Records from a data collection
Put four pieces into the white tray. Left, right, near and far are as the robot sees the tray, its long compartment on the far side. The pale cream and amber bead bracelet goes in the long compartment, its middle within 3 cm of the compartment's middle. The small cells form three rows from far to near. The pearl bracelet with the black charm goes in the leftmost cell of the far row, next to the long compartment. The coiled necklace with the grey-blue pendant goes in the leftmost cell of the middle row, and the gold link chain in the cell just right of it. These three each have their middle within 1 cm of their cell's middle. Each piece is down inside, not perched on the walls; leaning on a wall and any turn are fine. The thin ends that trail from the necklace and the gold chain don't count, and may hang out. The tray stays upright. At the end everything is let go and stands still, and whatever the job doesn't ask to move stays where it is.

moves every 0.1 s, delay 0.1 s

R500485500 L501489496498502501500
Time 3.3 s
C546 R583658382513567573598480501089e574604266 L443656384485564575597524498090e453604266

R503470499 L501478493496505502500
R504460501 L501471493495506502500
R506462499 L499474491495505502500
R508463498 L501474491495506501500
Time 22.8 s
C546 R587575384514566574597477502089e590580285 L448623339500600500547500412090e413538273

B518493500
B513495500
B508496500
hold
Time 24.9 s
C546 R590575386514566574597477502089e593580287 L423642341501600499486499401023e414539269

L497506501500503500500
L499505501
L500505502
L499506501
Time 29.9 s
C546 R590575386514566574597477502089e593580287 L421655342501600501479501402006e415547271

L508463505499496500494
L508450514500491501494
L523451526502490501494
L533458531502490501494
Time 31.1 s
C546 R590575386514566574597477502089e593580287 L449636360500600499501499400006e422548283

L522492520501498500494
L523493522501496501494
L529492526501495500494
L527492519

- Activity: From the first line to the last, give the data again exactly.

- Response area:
Put four pieces into the white tray. Left, right, near and far are as the robot sees the tray, its long compartment on the far side. The pale cream and amber bead bracelet goes in the long compartment, its middle within 3 cm of the compartment's middle. The small cells form three rows from far to near. The pearl bracelet with the black charm goes in the leftmost cell of the far row, next to the long compartment. The coiled necklace with the grey-blue pendant goes in the leftmost cell of the middle row, and the gold link chain in the cell just right of it. These three each have their middle within 1 cm of their cell's middle. Each piece is down inside, not perched on the walls; leaning on a wall and any turn are fine. The thin ends that trail from the necklace and the gold chain don't count, and may hang out. The tray stays upright. At the end everything is let go and stands still, and whatever the job doesn't ask to move stays where it is.

moves every 0.1 s, delay 0.1 s

R500485500 L501489496498502501500
Time 3.3 s
C546 R583658382513567573598480501089e574604266 L443656384485564575597524498090e453604266

R503470499 L501478493496505502500
R504460501 L501471493495506502500
R506462499 L499474491495505502500
R508463498 L501474491495506501500
Time 22.8 s
C546 R587575384514566574597477502089e590580285 L448623339500600500547500412090e413538273

B518493500
B513495500
B508496500
hold
Time 24.9 s
C546 R590575386514566574597477502089e593580287 L423642341501600499486499401023e414539269

L497506501500503500500
L499505501
L500505502
L499506501
Time 29.9 s
C546 R590575386514566574597477502089e593580287 L421655342501600501479501402006e415547271

L508463505499496500494
L508450514500491501494
L523451526502490501494
L533458531502490501494
Time 31.1 s
C546 R590575386514566574597477502089e593580287 L449636360500600499501499400006e422548283

L522492520501498500494
L523493522501496501494
L529492526501495500494
L527492519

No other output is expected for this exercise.